Still inverted, Paladin pushed the stick forward and poured on the speed, climbing in an inverted loop. The Fury followed him-almost straight up.

He leveled out at three thousand feet; he had to. Ribbons of smoke poured from his port engine. "Lightning Girl" couldn't take much more.

Beneath him, however, the Fury sputtered black smoke, and her nose dipped. The pilot quickly recovered from the stall and leveled out. That was all the invitation Paladin needed.

The Fury's pilot must have realized his mistake. He dove.

Now it was Paladin's turn to pursue. He opened up the throttle, and the full weight of his Warhawk gave him a crucial speed advantage. "Lightning Girl" fell toward her prey like a meteor.

The Fury rolled to port, a mistake at stall speed. If he had continued a full power dive, he might have gotten close to the ground and pulled out at the last moment. A Warhawk wouldn't be able to match such a maneuver.

Paladin didn't hesitate to exploit his enemy's error. The instant the Fury lined up in his sights, he opened fire with the outer pair of .60-caliber guns. Bullets streaked past the Fury's wingtip.

He let all four guns blaze. The noise was defending—louder than the trio of engines at full speed. The Warhawk's frame shuddered, but Paladin held her steady in the dive, ruddered over, and let the torrent of bullets spray across the Fury. A moment later, amid a fountain of red paint chips, the Fury fell—her snake decorations obliterated by the dark, smoking pockmarks of bullet impacts, both wings chewed off.

Paladin rolled and pulled back on the stick, easing out of the dive. He cast a glance over his shoulder and glimpsed what was left of the Fury's fuselage spiraling toward the airfield.

He looked away. He wasn't squeamish by any means, but there were dogfights in every direction, whirling pieces of metal, clouds of smoke and tracers whistling past his cockpit—he had to get out of here.

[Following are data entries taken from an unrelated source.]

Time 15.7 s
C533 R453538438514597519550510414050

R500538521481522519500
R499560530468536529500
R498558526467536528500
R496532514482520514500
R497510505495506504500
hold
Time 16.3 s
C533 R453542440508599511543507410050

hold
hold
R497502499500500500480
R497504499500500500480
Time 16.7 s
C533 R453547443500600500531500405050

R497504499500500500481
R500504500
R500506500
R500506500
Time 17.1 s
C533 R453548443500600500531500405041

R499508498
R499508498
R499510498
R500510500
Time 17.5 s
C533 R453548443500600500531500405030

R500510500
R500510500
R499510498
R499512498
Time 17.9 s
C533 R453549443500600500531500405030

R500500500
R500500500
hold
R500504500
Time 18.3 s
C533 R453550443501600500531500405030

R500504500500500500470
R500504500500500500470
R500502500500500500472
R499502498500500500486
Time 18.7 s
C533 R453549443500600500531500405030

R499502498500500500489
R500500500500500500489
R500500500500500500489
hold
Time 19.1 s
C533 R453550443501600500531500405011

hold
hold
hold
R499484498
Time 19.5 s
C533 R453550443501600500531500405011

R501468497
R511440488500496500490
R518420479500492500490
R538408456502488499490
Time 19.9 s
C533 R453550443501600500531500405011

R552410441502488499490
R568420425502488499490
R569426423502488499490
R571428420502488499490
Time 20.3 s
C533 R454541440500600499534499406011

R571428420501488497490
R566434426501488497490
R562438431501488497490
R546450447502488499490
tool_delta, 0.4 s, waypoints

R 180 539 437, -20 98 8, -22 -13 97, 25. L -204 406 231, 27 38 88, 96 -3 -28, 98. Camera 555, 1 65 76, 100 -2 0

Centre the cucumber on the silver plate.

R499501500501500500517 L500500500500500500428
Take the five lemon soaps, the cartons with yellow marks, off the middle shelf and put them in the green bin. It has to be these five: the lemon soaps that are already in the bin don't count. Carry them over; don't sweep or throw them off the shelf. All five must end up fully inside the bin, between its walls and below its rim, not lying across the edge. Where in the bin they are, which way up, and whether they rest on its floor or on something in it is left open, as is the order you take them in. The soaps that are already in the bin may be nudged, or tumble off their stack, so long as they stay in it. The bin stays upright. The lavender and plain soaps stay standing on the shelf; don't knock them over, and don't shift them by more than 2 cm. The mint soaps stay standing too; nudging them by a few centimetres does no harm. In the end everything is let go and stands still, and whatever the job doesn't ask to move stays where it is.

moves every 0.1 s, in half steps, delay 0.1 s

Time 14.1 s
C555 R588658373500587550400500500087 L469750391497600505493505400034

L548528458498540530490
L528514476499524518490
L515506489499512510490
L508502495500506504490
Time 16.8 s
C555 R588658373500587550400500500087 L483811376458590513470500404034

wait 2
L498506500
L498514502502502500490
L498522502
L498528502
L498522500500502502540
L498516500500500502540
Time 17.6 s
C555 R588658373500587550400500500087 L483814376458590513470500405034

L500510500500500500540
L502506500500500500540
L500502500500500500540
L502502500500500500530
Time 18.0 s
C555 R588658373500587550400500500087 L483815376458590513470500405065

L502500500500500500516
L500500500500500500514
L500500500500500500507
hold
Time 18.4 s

Paladin spied a clear piece of sky and nosed "Lightning Girl" in that direction. He sailed over Dalewick Airfield, not more than a hundred feet off the ground. The radio shack was on fire.

"Ladies and gentlemen," the radio announced. "Cease fire. That was an excellent demonstration of skill and daring. We regret that we only have a limited amount of berths for your fighters, and that we had to resort to such a drastic selection method. But as they say: to the victors go the spoils."

Overhead, a shadow darkened the clouds, which parted as a massive zeppelin began its descent. Mounted within the observation deck were a dozen machine gun nests and the gleaming noses of a hundred rockets.

"3-Delta-475, please climb to one thousand feet and proceed to dock. Welcome aboard the George Washington."